Summary of final report on the Australian Flora Foundation funded project:

Mechanical constraint model of seed coat dormancy in Grevillea
E. Charles Morris and Candida Briggs, School of Natural
Sciences, Hawkesbury Campus, University of Western Sydney
Grant Details    Final Report

Dormancy of seeds in some East Australian Grevillea species is controlled by the seed coat, as excised embryos germinate fully. This project investigated whether the mechanical constraint mechanism of seed coat dormancy applied in Grevillea juniperina and G. linearifolia. The anatomical basis of breaking of the seed coat by the emerging radicle was investigated using confocal light microscopy.

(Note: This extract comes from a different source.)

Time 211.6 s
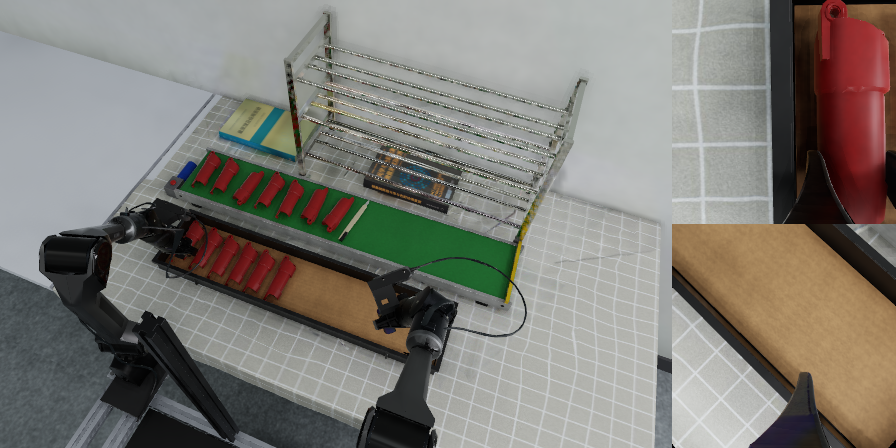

The force required to break through the seed coat was investigated by applying a force from the interior of bisected seed coats (with the embryo removed), in an attempt to simulate the action of the radicle. Compressive forces were applied to seeds from the outside, as a comparison. Both these methods were used on control, and heated and smoked seeds, to determine whether the fire cues affected seed coat strength. The maximum force that the embryos could develop in osmoticum over a range of water potentials was examined for control, and heated and smoked seeds.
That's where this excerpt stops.